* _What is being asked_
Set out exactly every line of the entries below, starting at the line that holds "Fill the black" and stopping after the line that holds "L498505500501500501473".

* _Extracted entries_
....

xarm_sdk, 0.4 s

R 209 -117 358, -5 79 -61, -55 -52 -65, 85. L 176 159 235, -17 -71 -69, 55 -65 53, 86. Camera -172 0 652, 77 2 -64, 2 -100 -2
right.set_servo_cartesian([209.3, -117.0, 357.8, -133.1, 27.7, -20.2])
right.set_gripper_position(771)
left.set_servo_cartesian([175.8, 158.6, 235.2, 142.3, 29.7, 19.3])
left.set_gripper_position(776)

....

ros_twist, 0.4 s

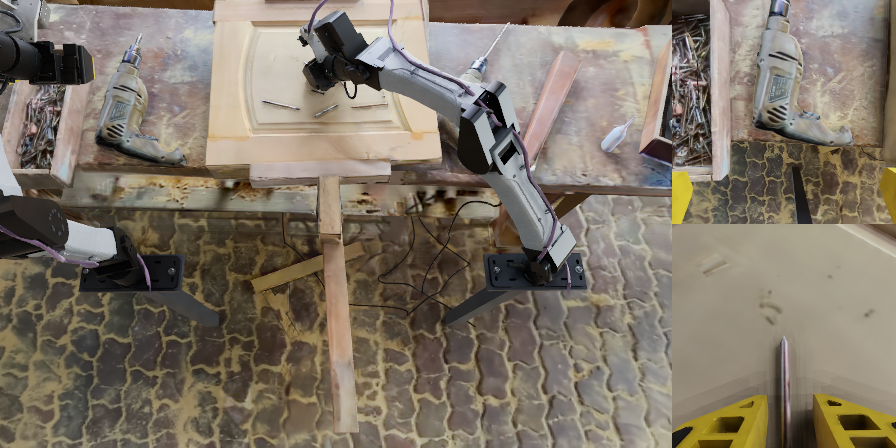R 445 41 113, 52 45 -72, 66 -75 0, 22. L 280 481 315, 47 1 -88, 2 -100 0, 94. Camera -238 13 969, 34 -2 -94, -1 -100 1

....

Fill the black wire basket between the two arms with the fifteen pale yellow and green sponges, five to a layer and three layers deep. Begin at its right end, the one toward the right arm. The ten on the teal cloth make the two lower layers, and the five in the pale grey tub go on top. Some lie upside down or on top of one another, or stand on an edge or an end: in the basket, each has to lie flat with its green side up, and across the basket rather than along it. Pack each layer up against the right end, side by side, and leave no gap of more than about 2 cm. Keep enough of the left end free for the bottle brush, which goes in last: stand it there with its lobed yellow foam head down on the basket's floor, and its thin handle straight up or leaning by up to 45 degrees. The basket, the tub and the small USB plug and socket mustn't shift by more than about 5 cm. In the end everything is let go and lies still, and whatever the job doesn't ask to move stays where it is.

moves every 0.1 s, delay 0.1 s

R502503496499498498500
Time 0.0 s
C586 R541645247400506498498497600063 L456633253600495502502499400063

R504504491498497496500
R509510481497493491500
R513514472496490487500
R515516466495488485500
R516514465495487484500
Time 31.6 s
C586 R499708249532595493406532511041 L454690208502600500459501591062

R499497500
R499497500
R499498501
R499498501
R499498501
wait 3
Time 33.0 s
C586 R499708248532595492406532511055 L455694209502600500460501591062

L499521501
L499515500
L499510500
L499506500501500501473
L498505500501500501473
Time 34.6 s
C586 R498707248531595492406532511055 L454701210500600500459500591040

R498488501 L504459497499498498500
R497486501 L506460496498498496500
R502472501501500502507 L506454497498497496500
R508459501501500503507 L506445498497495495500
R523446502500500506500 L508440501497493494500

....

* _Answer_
Fill the black wire basket between the two arms with the fifteen pale yellow and green sponges, five to a layer and three layers deep. Begin at its right end, the one toward the right arm. The ten on the teal cloth make the two lower layers, and the five in the pale grey tub go on top. Some lie upside down or on top of one another, or stand on an edge or an end: in the basket, each has to lie flat with its green side up, and across the basket rather than along it. Pack each layer up against the right end, side by side, and leave no gap of more than about 2 cm. Keep enough of the left end free for the bottle brush, which goes in last: stand it there with its lobed yellow foam head down on the basket's floor, and its thin handle straight up or leaning by up to 45 degrees. The basket, the tub and the small USB plug and socket mustn't shift by more than about 5 cm. In the end everything is let go and lies still, and whatever the job doesn't ask to move stays where it is.

moves every 0.1 s, delay 0.1 s

R502503496499498498500
Time 0.0 s
C586 R541645247400506498498497600063 L456633253600495502502499400063

R504504491498497496500
R509510481497493491500
R513514472496490487500
R515516466495488485500
R516514465495487484500
Time 31.6 s
C586 R499708249532595493406532511041 L454690208502600500459501591062

R499497500
R499497500
R499498501
R499498501
R499498501
wait 3
Time 33.0 s
C586 R499708248532595492406532511055 L455694209502600500460501591062

L499521501
L499515500
L499510500
L499506500501500501473
L498505500501500501473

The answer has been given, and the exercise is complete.